The full gamut of JavaScript tools and tricks are available to you when you clean data in Data Explorer. Besides handy core JavaScript functionality like regular expressions, Data Explorer makes the Underscore.js suite of functional programming utilities available for data cleaning.

To clean a dataset, write code inside a loadDataset call that modifies the dataset in the appropriate way, and finish by calling saveDataset on the modified dataset. All code presented in this section is to be placed inside the curly brackets of the loadDataset callback function.

Let’s start by getting rid of that annoying blank column we noticed earlier. To do this, we have to delete _noname_ from the dataset’s fields. We must also drop the _noname_ attribute from every record in the dataset.

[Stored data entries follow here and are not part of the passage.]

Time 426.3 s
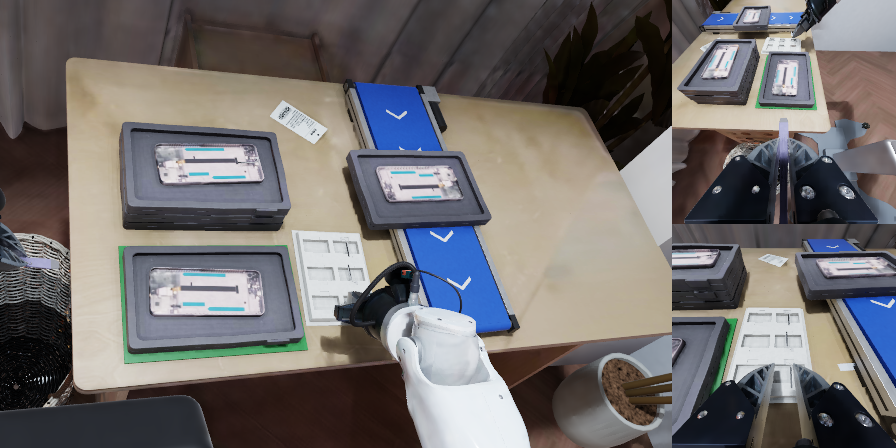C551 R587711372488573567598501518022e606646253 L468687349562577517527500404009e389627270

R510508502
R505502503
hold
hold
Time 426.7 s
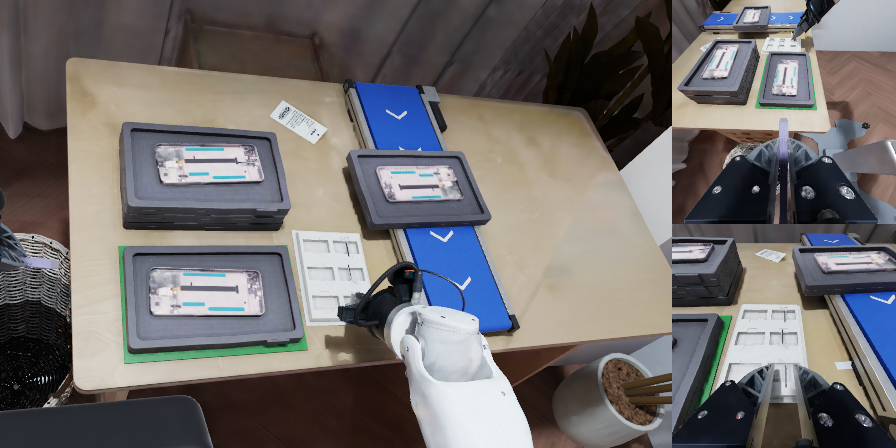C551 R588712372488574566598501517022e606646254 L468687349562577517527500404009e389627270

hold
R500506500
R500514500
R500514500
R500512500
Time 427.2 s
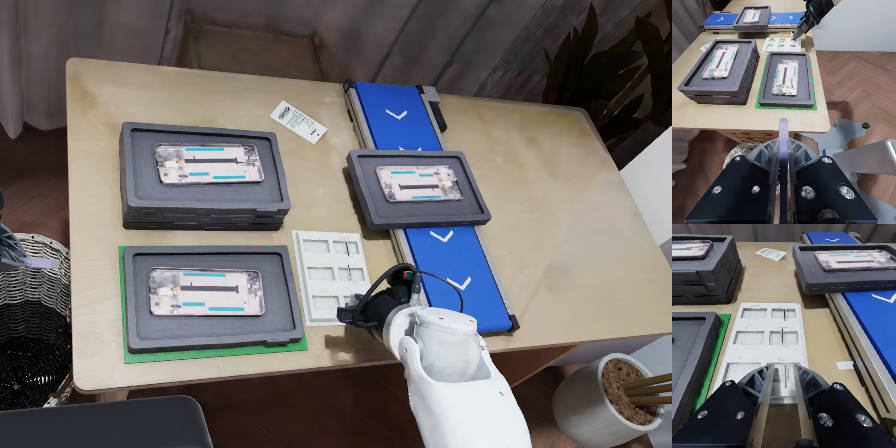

To get rid of the bad field, set the dataset’s field attribute to be the old value of the attribute minus the field named "_noname_".

dataset.fields = 
  _.reject(dataset.fields,
           function (f) {
             return f.id === "_noname_";
           }) ;

Erasing the bad field from each record can be done with an application of each, which calls a function with side effects on each item in a collection.

_.each(dataset.records,
       function (r) {
         delete r._noname_ ;
       }) ;

Now let’s look at the next problem: the unparsed Amounts with commas. To fix these, we need to eliminate the commas and then parse the resulting string as a float. Since we’re already iterating over every record in the dataset, we can add to the anonymous function in the each call:

if (typeof r.Amount === "string") {
  r.Amount = parseFloat(r.Amount.replace(/,/g, "")) ;
}

Finally, we can fix the dates. There are two problems with these. The first is that the Recline dataset object needs to know that the type of their field is date. The second is that the dates haven’t been parsed. To fix the first problem, add to the loadDataset callback function:

_.find(dataset.fields,
       function (f) {
         return f.id === "Clearing Date" ;
       })
 .type = "date" ;

Next, add another bit to the anonymous function in each:

if (typeof r["Clearing Date"] === "string") {
  r["Clearing Date"] = new Date(r["Clearing Date"]) ;
}

That’s it! All that remains is to save the modified dataset. At the bottom of the loadDataset callback function, add a line to save the data:

saveDataset(dataset) ;

Click Run the Code and watch the data transform before your very eyes. The new graph view of the data is now meaningful, correct, and fully consistent with your expectations. Awesome!

Fixed graph

You can also have another look at the grid, which will show you exactly what has changed in your data.

Final grid

If you have logged in to GitHub, you will be able to save the result of your work. To share the work, simply copy the URL of your project. An example of a project constructed according to the instructions above can be found here.

Conclusion

With Data Explorer, the full power of arbitrary JavaScript code (enhanced with Underscore functionality) can be brought to bear on tough data cleaning problems. The cleaning script’s effects are immediately visible in the grid and graph views of the data, which enables an easy, interactive style of data cleaning. And it is all done without a backend, in memory and in the browser.